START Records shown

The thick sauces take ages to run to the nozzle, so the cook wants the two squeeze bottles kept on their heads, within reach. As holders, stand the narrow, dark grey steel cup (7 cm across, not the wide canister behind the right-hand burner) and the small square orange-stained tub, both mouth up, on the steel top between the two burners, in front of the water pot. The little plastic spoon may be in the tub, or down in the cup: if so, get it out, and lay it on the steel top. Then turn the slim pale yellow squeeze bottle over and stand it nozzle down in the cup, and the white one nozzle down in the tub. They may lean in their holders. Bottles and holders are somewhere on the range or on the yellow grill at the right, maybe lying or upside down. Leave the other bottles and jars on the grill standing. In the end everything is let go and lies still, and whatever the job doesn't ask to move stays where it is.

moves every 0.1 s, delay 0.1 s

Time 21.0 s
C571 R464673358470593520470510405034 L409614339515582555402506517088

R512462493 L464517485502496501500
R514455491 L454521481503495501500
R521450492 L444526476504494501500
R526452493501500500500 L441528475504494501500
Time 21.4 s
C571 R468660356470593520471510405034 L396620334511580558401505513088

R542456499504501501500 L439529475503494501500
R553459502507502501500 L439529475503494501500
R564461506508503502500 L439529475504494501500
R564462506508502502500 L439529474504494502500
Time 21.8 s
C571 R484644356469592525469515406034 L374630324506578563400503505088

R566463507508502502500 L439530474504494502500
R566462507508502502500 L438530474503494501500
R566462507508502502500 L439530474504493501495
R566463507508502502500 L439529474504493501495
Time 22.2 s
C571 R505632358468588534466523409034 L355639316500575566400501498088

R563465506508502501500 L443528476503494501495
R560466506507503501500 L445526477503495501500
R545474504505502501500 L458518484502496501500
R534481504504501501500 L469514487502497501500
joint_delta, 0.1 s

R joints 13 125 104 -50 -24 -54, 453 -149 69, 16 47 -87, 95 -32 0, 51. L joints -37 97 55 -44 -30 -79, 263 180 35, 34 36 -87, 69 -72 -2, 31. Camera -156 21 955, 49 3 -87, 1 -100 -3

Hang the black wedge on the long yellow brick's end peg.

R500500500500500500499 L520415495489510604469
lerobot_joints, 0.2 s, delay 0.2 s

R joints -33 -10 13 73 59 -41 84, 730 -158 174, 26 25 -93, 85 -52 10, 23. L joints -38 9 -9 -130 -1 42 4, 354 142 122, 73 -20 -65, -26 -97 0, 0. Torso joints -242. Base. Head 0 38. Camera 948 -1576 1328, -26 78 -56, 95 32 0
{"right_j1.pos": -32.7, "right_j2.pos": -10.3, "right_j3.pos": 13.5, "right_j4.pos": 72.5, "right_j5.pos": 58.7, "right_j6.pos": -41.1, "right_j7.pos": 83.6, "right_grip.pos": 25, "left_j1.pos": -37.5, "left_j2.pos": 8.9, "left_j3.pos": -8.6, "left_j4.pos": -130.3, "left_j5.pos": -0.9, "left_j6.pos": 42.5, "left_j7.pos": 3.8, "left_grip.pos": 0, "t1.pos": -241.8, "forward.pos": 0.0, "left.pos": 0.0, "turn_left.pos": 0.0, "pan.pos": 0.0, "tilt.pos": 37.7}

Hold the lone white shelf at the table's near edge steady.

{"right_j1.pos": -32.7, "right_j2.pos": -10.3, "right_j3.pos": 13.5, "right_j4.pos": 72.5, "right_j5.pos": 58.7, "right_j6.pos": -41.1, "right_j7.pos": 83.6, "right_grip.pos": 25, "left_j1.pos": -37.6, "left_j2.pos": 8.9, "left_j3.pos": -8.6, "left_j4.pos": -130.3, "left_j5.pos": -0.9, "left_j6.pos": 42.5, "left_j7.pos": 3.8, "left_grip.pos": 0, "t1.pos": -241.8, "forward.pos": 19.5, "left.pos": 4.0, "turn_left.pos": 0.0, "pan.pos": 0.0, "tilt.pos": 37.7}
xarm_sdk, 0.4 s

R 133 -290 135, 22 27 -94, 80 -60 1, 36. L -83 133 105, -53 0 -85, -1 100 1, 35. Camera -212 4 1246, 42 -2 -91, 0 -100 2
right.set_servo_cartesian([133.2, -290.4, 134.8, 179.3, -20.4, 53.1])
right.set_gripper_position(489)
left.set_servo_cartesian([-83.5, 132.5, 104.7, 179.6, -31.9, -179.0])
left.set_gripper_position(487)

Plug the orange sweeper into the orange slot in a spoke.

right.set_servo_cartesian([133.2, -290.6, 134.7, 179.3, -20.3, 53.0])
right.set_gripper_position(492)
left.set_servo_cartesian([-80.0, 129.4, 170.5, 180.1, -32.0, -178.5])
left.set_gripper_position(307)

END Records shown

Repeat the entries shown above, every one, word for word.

The thick sauces take ages to run to the nozzle, so the cook wants the two squeeze bottles kept on their heads, within reach. As holders, stand the narrow, dark grey steel cup (7 cm across, not the wide canister behind the right-hand burner) and the small square orange-stained tub, both mouth up, on the steel top between the two burners, in front of the water pot. The little plastic spoon may be in the tub, or down in the cup: if so, get it out, and lay it on the steel top. Then turn the slim pale yellow squeeze bottle over and stand it nozzle down in the cup, and the white one nozzle down in the tub. They may lean in their holders. Bottles and holders are somewhere on the range or on the yellow grill at the right, maybe lying or upside down. Leave the other bottles and jars on the grill standing. In the end everything is let go and lies still, and whatever the job doesn't ask to move stays where it is.

moves every 0.1 s, delay 0.1 s

Time 21.0 s
C571 R464673358470593520470510405034 L409614339515582555402506517088

R512462493 L464517485502496501500
R514455491 L454521481503495501500
R521450492 L444526476504494501500
R526452493501500500500 L441528475504494501500
Time 21.4 s
C571 R468660356470593520471510405034 L396620334511580558401505513088

R542456499504501501500 L439529475503494501500
R553459502507502501500 L439529475503494501500
R564461506508503502500 L439529475504494501500
R564462506508502502500 L439529474504494502500
Time 21.8 s
C571 R484644356469592525469515406034 L374630324506578563400503505088

R566463507508502502500 L439530474504494502500
R566462507508502502500 L438530474503494501500
R566462507508502502500 L439530474504493501495
R566463507508502502500 L439529474504493501495
Time 22.2 s
C571 R505632358468588534466523409034 L355639316500575566400501498088

R563465506508502501500 L443528476503494501495
R560466506507503501500 L445526477503495501500
R545474504505502501500 L458518484502496501500
R534481504504501501500 L469514487502497501500
joint_delta, 0.1 s

R joints 13 125 104 -50 -24 -54, 453 -149 69, 16 47 -87, 95 -32 0, 51. L joints -37 97 55 -44 -30 -79, 263 180 35, 34 36 -87, 69 -72 -2, 31. Camera -156 21 955, 49 3 -87, 1 -100 -3

Hang the black wedge on the long yellow brick's end peg.

R500500500500500500499 L520415495489510604469
lerobot_joints, 0.2 s, delay 0.2 s

R joints -33 -10 13 73 59 -41 84, 730 -158 174, 26 25 -93, 85 -52 10, 23. L joints -38 9 -9 -130 -1 42 4, 354 142 122, 73 -20 -65, -26 -97 0, 0. Torso joints -242. Base. Head 0 38. Camera 948 -1576 1328, -26 78 -56, 95 32 0
{"right_j1.pos": -32.7, "right_j2.pos": -10.3, "right_j3.pos": 13.5, "right_j4.pos": 72.5, "right_j5.pos": 58.7, "right_j6.pos": -41.1, "right_j7.pos": 83.6, "right_grip.pos": 25, "left_j1.pos": -37.5, "left_j2.pos": 8.9, "left_j3.pos": -8.6, "left_j4.pos": -130.3, "left_j5.pos": -0.9, "left_j6.pos": 42.5, "left_j7.pos": 3.8, "left_grip.pos": 0, "t1.pos": -241.8, "forward.pos": 0.0, "left.pos": 0.0, "turn_left.pos": 0.0, "pan.pos": 0.0, "tilt.pos": 37.7}

Hold the lone white shelf at the table's near edge steady.

{"right_j1.pos": -32.7, "right_j2.pos": -10.3, "right_j3.pos": 13.5, "right_j4.pos": 72.5, "right_j5.pos": 58.7, "right_j6.pos": -41.1, "right_j7.pos": 83.6, "right_grip.pos": 25, "left_j1.pos": -37.6, "left_j2.pos": 8.9, "left_j3.pos": -8.6, "left_j4.pos": -130.3, "left_j5.pos": -0.9, "left_j6.pos": 42.5, "left_j7.pos": 3.8, "left_grip.pos": 0, "t1.pos": -241.8, "forward.pos": 19.5, "left.pos": 4.0, "turn_left.pos": 0.0, "pan.pos": 0.0, "tilt.pos": 37.7}
xarm_sdk, 0.4 s

R 133 -290 135, 22 27 -94, 80 -60 1, 36. L -83 133 105, -53 0 -85, -1 100 1, 35. Camera -212 4 1246, 42 -2 -91, 0 -100 2
right.set_servo_cartesian([133.2, -290.4, 134.8, 179.3, -20.4, 53.1])
right.set_gripper_position(489)
left.set_servo_cartesian([-83.5, 132.5, 104.7, 179.6, -31.9, -179.0])
left.set_gripper_position(487)

Plug the orange sweeper into the orange slot in a spoke.

right.set_servo_cartesian([133.2, -290.6, 134.7, 179.3, -20.3, 53.0])
right.set_gripper_position(492)
left.set_servo_cartesian([-80.0, 129.4, 170.5, 180.1, -32.0, -178.5])
left.set_gripper_position(307)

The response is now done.